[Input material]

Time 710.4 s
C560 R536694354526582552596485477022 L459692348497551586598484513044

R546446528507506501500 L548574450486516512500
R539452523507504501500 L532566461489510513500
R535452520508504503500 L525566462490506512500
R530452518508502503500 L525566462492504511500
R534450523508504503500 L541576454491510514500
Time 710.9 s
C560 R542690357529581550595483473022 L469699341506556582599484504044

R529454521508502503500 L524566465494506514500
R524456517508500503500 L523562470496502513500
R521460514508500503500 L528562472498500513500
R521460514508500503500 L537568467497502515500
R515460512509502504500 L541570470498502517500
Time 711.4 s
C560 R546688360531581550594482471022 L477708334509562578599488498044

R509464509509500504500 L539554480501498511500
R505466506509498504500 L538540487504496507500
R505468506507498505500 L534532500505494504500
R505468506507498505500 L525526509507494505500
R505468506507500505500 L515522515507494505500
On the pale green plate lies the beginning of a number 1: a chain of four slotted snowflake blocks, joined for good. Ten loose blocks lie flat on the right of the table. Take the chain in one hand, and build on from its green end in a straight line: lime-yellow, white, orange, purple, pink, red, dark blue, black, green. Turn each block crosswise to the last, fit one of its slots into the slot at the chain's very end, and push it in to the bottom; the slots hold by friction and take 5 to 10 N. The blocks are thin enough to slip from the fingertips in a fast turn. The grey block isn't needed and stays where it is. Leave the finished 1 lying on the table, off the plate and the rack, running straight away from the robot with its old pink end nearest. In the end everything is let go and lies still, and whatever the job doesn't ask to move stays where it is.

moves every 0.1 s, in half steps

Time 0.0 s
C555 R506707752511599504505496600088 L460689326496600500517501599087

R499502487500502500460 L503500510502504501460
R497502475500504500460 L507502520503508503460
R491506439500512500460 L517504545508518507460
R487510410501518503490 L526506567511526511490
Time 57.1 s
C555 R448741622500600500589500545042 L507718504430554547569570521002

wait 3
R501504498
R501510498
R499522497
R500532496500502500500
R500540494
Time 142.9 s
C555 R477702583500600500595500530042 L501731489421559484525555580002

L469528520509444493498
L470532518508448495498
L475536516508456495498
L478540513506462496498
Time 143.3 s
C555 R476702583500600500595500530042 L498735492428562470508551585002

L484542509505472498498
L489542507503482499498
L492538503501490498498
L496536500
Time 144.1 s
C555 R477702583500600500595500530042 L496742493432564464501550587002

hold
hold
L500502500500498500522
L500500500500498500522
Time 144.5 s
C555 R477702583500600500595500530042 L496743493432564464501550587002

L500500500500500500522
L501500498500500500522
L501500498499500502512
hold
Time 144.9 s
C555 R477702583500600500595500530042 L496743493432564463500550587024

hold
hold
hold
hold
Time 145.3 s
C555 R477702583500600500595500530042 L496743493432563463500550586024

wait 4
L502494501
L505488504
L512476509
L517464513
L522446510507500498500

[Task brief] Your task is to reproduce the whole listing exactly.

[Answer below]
Time 710.4 s
C560 R536694354526582552596485477022 L459692348497551586598484513044

R546446528507506501500 L548574450486516512500
R539452523507504501500 L532566461489510513500
R535452520508504503500 L525566462490506512500
R530452518508502503500 L525566462492504511500
R534450523508504503500 L541576454491510514500
Time 710.9 s
C560 R542690357529581550595483473022 L469699341506556582599484504044

R529454521508502503500 L524566465494506514500
R524456517508500503500 L523562470496502513500
R521460514508500503500 L528562472498500513500
R521460514508500503500 L537568467497502515500
R515460512509502504500 L541570470498502517500
Time 711.4 s
C560 R546688360531581550594482471022 L477708334509562578599488498044

R509464509509500504500 L539554480501498511500
R505466506509498504500 L538540487504496507500
R505468506507498505500 L534532500505494504500
R505468506507498505500 L525526509507494505500
R505468506507500505500 L515522515507494505500
On the pale green plate lies the beginning of a number 1: a chain of four slotted snowflake blocks, joined for good. Ten loose blocks lie flat on the right of the table. Take the chain in one hand, and build on from its green end in a straight line: lime-yellow, white, orange, purple, pink, red, dark blue, black, green. Turn each block crosswise to the last, fit one of its slots into the slot at the chain's very end, and push it in to the bottom; the slots hold by friction and take 5 to 10 N. The blocks are thin enough to slip from the fingertips in a fast turn. The grey block isn't needed and stays where it is. Leave the finished 1 lying on the table, off the plate and the rack, running straight away from the robot with its old pink end nearest. In the end everything is let go and lies still, and whatever the job doesn't ask to move stays where it is.

moves every 0.1 s, in half steps

Time 0.0 s
C555 R506707752511599504505496600088 L460689326496600500517501599087

R499502487500502500460 L503500510502504501460
R497502475500504500460 L507502520503508503460
R491506439500512500460 L517504545508518507460
R487510410501518503490 L526506567511526511490
Time 57.1 s
C555 R448741622500600500589500545042 L507718504430554547569570521002

wait 3
R501504498
R501510498
R499522497
R500532496500502500500
R500540494
Time 142.9 s
C555 R477702583500600500595500530042 L501731489421559484525555580002

L469528520509444493498
L470532518508448495498
L475536516508456495498
L478540513506462496498
Time 143.3 s
C555 R476702583500600500595500530042 L498735492428562470508551585002

L484542509505472498498
L489542507503482499498
L492538503501490498498
L496536500
Time 144.1 s
C555 R477702583500600500595500530042 L496742493432564464501550587002

hold
hold
L500502500500498500522
L500500500500498500522
Time 144.5 s
C555 R477702583500600500595500530042 L496743493432564464501550587002

L500500500500500500522
L501500498500500500522
L501500498499500502512
hold
Time 144.9 s
C555 R477702583500600500595500530042 L496743493432564463500550587024

hold
hold
hold
hold
Time 145.3 s
C555 R477702583500600500595500530042 L496743493432563463500550586024

wait 4
L502494501
L505488504
L512476509
L517464513
L522446510507500498500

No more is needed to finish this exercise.